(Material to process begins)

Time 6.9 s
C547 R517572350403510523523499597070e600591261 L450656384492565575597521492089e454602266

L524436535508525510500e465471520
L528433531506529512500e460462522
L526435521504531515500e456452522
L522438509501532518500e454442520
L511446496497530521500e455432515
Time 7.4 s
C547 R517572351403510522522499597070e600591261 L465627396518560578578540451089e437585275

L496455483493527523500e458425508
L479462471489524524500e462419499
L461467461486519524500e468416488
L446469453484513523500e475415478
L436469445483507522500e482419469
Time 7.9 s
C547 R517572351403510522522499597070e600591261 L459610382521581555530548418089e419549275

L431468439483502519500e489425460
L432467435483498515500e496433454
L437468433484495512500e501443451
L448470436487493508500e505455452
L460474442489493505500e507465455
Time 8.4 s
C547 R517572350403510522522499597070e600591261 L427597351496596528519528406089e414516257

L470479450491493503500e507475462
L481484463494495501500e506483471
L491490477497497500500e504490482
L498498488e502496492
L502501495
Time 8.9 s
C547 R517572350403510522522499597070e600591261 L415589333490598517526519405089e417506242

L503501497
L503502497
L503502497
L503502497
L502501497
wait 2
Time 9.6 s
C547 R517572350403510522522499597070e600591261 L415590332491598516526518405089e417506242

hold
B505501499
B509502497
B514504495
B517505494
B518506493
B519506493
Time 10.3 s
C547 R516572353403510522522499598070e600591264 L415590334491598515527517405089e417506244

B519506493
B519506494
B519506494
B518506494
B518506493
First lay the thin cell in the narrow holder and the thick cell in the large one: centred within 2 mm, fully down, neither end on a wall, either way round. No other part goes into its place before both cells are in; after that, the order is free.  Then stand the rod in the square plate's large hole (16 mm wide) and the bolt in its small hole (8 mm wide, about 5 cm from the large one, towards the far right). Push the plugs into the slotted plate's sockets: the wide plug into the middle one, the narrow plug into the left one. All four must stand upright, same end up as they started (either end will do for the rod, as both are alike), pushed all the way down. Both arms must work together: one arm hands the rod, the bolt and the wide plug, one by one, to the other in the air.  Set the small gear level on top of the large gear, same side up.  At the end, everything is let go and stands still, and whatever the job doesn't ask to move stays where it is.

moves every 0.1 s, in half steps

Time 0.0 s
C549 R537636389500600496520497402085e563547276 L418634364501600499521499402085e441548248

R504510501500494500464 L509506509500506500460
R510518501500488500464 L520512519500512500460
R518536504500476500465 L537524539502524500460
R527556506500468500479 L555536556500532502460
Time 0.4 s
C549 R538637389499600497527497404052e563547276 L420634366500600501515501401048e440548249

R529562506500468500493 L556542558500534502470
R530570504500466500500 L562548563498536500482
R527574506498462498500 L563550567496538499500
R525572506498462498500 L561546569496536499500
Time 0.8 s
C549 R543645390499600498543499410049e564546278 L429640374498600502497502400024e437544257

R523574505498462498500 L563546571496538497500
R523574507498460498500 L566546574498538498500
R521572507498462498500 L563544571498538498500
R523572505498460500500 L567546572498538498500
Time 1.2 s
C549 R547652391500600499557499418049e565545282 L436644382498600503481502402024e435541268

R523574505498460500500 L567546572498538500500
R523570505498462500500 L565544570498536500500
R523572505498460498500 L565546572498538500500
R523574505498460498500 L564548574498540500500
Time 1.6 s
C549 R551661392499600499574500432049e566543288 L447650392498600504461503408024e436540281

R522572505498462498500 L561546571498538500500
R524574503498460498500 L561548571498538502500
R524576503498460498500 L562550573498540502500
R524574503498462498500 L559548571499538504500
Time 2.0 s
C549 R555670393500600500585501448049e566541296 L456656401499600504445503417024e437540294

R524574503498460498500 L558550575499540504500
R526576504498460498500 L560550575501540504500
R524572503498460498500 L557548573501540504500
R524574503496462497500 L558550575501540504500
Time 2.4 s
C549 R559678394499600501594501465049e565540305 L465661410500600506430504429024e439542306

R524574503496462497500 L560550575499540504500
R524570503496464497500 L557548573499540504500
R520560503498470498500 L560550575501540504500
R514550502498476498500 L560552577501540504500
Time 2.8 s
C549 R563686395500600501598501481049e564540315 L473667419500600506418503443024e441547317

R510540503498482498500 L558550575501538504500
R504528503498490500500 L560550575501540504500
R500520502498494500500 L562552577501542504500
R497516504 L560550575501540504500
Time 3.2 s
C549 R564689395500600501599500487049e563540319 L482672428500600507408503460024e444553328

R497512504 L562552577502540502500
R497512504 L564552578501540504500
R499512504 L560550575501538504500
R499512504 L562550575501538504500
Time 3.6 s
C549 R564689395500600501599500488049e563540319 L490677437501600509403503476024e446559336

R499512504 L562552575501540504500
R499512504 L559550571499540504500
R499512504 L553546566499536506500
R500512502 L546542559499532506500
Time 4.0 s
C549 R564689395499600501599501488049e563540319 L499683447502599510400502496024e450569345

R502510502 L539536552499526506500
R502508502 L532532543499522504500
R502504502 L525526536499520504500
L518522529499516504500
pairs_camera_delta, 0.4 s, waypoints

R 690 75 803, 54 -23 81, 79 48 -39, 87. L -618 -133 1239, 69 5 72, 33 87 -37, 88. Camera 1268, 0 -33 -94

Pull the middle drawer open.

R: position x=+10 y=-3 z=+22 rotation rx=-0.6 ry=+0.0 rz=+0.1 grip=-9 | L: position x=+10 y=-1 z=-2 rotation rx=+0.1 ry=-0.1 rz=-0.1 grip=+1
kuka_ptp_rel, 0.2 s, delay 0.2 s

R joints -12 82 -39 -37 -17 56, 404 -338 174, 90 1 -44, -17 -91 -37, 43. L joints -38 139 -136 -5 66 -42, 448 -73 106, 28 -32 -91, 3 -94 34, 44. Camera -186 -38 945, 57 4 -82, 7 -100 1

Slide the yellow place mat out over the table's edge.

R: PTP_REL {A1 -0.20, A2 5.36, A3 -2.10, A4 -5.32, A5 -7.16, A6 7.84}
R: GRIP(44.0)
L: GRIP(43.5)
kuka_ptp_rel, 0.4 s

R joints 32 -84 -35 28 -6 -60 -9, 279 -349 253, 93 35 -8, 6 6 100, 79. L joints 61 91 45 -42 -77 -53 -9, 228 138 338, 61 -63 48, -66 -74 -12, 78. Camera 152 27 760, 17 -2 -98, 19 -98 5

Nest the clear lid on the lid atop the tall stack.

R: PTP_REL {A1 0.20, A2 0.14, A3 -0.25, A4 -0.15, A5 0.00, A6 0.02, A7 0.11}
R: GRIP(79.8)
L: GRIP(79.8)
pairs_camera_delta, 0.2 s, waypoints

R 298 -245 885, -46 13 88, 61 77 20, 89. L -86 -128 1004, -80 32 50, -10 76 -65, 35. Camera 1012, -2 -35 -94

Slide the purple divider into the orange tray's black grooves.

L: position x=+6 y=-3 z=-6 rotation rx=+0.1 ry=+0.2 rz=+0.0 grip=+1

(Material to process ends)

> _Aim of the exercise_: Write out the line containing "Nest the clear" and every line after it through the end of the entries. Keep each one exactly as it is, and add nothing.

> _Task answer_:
Nest the clear lid on the lid atop the tall stack.

R: PTP_REL {A1 0.20, A2 0.14, A3 -0.25, A4 -0.15, A5 0.00, A6 0.02, A7 0.11}
R: GRIP(79.8)
L: GRIP(79.8)
pairs_camera_delta, 0.2 s, waypoints

R 298 -245 885, -46 13 88, 61 77 20, 89. L -86 -128 1004, -80 32 50, -10 76 -65, 35. Camera 1012, -2 -35 -94

Slide the purple divider into the orange tray's black grooves.

L: position x=+6 y=-3 z=-6 rotation rx=+0.1 ry=+0.2 rz=+0.0 grip=+1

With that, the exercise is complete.